We performed a diplotype analysis and established the degree of linkage disequilibrium D’ = 0.727, which was similar to the one reported by Doney et al. in diabetic Scots (D’ = 0.697) (14). Somewhat lower D’s were found in another study in diabetic Scots (D’ = 0.663), healthy children (D’ = 0.638) and healthy adults (D’ = 0.608) (15), Caucasian Americans (D’ = 0.65) (19), Chinese (D’ = 0.555) and Malayans (D’ = 0.572). A higher degree of linkage disequilibrium was found in Indians (D’ = 0.799) (18). Haplotype frequencies in our subjects (Table 3) were similar to those found by Doney et al. in Scots in two studies (14,15).

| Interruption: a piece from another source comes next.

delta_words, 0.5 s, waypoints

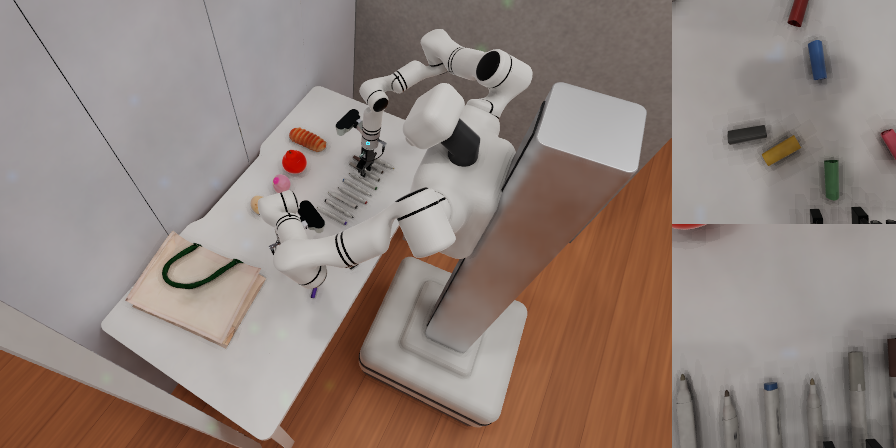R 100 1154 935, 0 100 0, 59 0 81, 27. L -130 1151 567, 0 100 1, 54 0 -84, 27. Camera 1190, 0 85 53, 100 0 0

Our results showed that diplotype was not associated with any of the anthropometric or biochemical markers. On the contrary, Doney et al. demonstrated that Pro-T haplotype was connected with higher BMI compared to Pro-C or Ala-C haplotype in diabetic and non-diabetic Scots (14).
Considering the fact that the results of several studies are inconsistent, it is possible that the Pro12Ala and His477His polymorphisms only have a small influence on insulin resistance. In our pilot study on individual polymorphisms we showed that carriers of the G allele of the Pro12Ala polymorphism had a lower BMI and carriers of the T allele of the His477His polymorphism had a lower hsCRP, which are two risk factors for the development of insulin resistance. However, the association with the HOMA index or fasting insulin, two of insulin resistance markers, was not observed in our study. We therefore conclude that the polymorphisms investigated are not associated with insulin resistance in PCOS patients.
This study was supported by Slovenian Research Agency, Research Program No. P3-0298.